Cuando hacemos confesión general podemos confesar pecados ya cometidos y perdonados pero lo hacemos desde una conciencia nueva del pecado y lo hacemos en el cúmulo de pecados que se han ido repitiendo y dando en nuestra vida pidiéndole a Dios una gracia nueva de conversión. No hay que hacerlo desde el lugar de donde, en la culpa, no termino yo de perdonarme a mí mismo de los pecados cometidos sino desde donde, habiendo sido perdonado, desde el reconocimiento de mi fragilidad y con los actuales pecados con los que puedo estar conviviendo en mi fragilidad, pedirle a Dios una gracia de liberación total.
¿Y cómo se hace esto? Por ejemplo repasando etapas de la vida, pecados de la niñez, adolescencia, juventud, pecados en la vida universitaria, en la profesión, pecados en la vida matrimonial, pecados en la falta de compromiso social. Es decir, puede ser por etapas de la vida, por lugares por donde uno se ha movido, en el reconocimiento de palabras, obras, gestos, omisiones. Ahí pedirle al Señor perdón. También ver denominadores comunes: ¿Dónde en mí se da la negación de Dios, las resistencias que en mi naturaleza están presentes? ¿Cómo el egoísmo, como la soberbia? No se trata de entrar en detalles, ni de revisarlo todo y contarlo todo. Los pecados de la confesión general ya fueron perdonados, pero los traemos al presente para entrar en consciencia vital de que soy frágil y de que soy un pecador, y por tanto, necesito de la gracia de Dios.
Puede ayudar anotar algunos puntos mentalmente a modo de “ayuda memoria”. Lo más importante de todo es orar. Este sacramento de la reconciliación, para que sea realmente Cristo quien mueva el corazón de pedido de perdón y de gesto de humildad, necesita de la oración.

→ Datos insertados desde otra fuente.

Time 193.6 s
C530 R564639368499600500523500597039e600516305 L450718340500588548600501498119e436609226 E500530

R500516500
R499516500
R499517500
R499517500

No necesariamente tiene que ser confesión general, puede ser una confesión que se haya despertado en estos días de ejercicios donde yo, viéndome como me he visto, como decía Ignacio, “como una herida con ponzoña”, descubrir la necesidad profunda que tengo de ser habitado por la misericordia de Dios.
Esta confesión general, o esta confesión de la vida, o esta sencilla confesión que hacemos, nos dispone para entrar en la semana que viene de los ejercicios. Es muy importante acercarnos, en el fin de la primera semana que ya estamos terminando, al sacramento de la reconciliación.
1. Examen de Conciencia.
Ponernos ante Dios que nos ama y quiere ayudarnos. Analizar nuestra vida y abrir nuestro corazón sin engaños. Puedes ayudarte de una guía para hacerlo bien.
2. Arrepentimiento. Sentir un dolor verdadero de haber pecado porque hemos lastimado al que más nos quiere: Dios.
3. Propósito de no volver a pecar. Si verdaderamente amo, no puedo seguir lastimando al amado. De nada sirve confesarnos si no queremos mejorar. Podemos caer de nuevo por debilidad, pero lo importante es la lucha, no la caída.
4. Decir los pecados al confesor. El Sacerdote es un instrumento de Dios. Hagamos a un lado la “vergüenza” o el “orgullo” y abramos nuestra alma, seguros de que es Dios quien nos escucha.
5. Recibir la absolución y cumplir la penitencia. Es el momento más hermoso, pues recibimos el perdón de Dios. La penitencia es un acto sencillo que representa nuestra reparación por la falta que cometimos.